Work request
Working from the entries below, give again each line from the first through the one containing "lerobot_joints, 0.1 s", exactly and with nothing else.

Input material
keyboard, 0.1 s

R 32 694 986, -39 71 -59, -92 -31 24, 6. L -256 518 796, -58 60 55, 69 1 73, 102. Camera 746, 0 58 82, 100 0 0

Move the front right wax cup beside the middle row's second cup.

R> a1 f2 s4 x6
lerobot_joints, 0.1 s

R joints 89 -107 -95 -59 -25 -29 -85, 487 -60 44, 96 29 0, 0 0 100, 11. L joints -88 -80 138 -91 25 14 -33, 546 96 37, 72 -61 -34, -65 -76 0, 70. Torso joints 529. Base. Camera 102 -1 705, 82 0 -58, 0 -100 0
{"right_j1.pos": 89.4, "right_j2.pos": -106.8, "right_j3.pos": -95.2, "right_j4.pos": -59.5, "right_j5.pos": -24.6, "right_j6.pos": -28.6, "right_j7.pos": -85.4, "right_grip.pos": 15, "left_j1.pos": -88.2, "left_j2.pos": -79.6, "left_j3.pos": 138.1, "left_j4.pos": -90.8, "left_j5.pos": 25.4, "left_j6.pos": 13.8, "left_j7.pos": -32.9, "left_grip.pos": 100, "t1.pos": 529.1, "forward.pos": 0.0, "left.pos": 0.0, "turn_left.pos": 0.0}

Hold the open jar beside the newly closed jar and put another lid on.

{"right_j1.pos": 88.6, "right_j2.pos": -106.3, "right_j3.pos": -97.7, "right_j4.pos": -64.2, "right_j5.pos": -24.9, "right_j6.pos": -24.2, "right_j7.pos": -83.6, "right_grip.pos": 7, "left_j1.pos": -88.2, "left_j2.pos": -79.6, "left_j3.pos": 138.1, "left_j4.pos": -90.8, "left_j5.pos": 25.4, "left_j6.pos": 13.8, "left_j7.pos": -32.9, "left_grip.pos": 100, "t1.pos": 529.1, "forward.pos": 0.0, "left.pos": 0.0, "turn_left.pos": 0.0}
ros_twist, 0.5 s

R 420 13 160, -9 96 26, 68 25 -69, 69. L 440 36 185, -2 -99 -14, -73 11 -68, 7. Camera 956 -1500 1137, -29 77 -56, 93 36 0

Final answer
keyboard, 0.1 s

R 32 694 986, -39 71 -59, -92 -31 24, 6. L -256 518 796, -58 60 55, 69 1 73, 102. Camera 746, 0 58 82, 100 0 0

Move the front right wax cup beside the middle row's second cup.

R> a1 f2 s4 x6
lerobot_joints, 0.1 s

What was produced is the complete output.